MethodObjGapT TimeI Time
Concorde [3] (TSP50)5.6890.00%2m*0.05s
Gurobi [16] (TSP50)-0.00%*2m*-
Nearest insertion7.00*22.94%*0s*-
Farthest insertion [21]6.01*5.53%*2s*-
OR tools [15]5.80*1.83%*--
LKH-3 [19]-0.00%*5m*-
Joshi et al. [23] (TSP50)5.873.10%55s-
Kool et al. [26] (B=100)5.6920.04%2.3m0.09s
Our model (B=100)5.6920.04%2.3m0.09s
Our model (B=1000)5.6900.01%17.8m0.15s
Our model (B=2500)5.6890.004%44.8m0.33s
  • The Transformer-based solver improves over recent learned heuristics, achieving an optimal gap of 0.004% for TSP50 and 0.39% for TSP100 (as reported).

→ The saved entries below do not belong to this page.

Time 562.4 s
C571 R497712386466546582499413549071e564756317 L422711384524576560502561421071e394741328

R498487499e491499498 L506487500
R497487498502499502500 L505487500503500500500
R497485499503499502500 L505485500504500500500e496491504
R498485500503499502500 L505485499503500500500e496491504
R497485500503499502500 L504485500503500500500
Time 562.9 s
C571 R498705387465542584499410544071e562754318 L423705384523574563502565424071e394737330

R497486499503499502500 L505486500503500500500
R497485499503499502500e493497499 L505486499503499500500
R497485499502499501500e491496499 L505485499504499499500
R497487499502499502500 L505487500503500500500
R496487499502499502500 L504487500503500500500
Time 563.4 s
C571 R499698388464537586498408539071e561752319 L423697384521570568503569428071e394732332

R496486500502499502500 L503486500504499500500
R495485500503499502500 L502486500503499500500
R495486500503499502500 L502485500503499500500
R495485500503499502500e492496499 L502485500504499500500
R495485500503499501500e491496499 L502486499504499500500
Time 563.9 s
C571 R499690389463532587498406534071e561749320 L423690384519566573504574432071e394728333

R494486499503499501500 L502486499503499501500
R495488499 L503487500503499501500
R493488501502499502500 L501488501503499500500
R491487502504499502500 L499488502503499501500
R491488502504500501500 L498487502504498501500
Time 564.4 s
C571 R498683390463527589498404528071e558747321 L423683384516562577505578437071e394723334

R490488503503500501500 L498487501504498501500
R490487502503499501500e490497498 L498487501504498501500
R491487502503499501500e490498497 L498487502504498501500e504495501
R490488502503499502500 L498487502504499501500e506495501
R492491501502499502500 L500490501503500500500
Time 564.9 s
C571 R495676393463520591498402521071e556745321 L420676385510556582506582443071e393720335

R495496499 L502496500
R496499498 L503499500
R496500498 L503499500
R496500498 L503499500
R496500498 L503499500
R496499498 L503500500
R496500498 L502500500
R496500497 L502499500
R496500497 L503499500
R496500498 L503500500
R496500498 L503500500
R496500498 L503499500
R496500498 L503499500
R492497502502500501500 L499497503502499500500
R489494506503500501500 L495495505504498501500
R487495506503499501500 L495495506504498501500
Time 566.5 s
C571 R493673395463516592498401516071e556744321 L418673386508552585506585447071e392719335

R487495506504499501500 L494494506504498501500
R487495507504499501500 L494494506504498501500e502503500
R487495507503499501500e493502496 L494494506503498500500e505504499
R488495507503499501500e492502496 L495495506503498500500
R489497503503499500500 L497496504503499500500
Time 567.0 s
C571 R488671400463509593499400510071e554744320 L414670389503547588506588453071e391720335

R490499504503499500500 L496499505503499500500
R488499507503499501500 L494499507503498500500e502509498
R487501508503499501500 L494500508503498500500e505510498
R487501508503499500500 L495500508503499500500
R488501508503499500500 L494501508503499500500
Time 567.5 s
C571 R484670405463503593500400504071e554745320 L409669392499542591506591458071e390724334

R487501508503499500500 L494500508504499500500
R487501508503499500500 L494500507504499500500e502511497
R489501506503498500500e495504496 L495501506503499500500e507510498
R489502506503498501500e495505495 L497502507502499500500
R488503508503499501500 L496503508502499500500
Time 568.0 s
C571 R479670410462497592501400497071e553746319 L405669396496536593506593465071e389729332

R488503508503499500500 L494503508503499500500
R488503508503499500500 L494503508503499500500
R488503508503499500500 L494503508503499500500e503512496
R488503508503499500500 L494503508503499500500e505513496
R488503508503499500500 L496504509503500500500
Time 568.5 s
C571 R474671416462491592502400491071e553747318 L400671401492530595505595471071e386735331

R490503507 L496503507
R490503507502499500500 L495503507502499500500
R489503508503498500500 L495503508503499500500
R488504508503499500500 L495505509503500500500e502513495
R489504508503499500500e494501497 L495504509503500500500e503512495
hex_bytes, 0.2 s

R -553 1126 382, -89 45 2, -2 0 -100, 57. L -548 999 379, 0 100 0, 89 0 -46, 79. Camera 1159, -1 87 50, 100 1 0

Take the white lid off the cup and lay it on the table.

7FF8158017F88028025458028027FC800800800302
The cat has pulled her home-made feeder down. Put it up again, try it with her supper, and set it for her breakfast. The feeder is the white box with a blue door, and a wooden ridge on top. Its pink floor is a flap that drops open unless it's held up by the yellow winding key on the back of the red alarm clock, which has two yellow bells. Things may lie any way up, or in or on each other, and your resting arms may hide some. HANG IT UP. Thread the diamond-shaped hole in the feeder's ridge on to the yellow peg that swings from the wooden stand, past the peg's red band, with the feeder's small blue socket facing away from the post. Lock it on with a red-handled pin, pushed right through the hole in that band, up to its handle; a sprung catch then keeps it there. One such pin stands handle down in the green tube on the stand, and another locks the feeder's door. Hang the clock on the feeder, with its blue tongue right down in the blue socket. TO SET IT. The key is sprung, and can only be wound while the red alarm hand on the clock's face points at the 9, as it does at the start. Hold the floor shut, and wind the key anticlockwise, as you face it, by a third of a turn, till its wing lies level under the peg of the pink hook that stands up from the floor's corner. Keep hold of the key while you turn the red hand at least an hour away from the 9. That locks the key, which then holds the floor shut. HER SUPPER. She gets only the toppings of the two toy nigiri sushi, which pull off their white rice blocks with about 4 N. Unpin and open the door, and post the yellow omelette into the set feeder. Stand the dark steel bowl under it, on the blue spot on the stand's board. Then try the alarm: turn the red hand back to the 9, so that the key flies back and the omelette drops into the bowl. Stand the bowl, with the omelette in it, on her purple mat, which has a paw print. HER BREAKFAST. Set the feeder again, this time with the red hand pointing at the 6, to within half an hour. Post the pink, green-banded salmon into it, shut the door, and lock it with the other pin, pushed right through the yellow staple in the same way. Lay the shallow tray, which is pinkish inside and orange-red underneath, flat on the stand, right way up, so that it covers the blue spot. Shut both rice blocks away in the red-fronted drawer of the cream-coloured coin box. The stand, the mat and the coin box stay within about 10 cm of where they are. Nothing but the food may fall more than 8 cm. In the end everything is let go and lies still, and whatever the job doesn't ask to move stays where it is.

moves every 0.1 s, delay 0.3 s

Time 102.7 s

  • On TSP50, the model achieves an objective around 5.707 with a 0.31% gap in 13.7 seconds total (beam/decoding considered); on TSP100, objective around 7.875 with a 1.42% gap in 4.6 seconds.
  • The method uses a Transformer encoder with batch normalization and a specialized auto-regressive decoder that incorporates a start token and positional encodings for tour ordering.
  • Beam search and sampling strategies are discussed as yielding improvements over greedy decoding in prior work and are used to enhance results.
  • Compared to Concorde and other solvers, the neural approach offers favorable inference times with competitive gaps, while traditional solvers still deliver optimal or stronger solutions in some cases.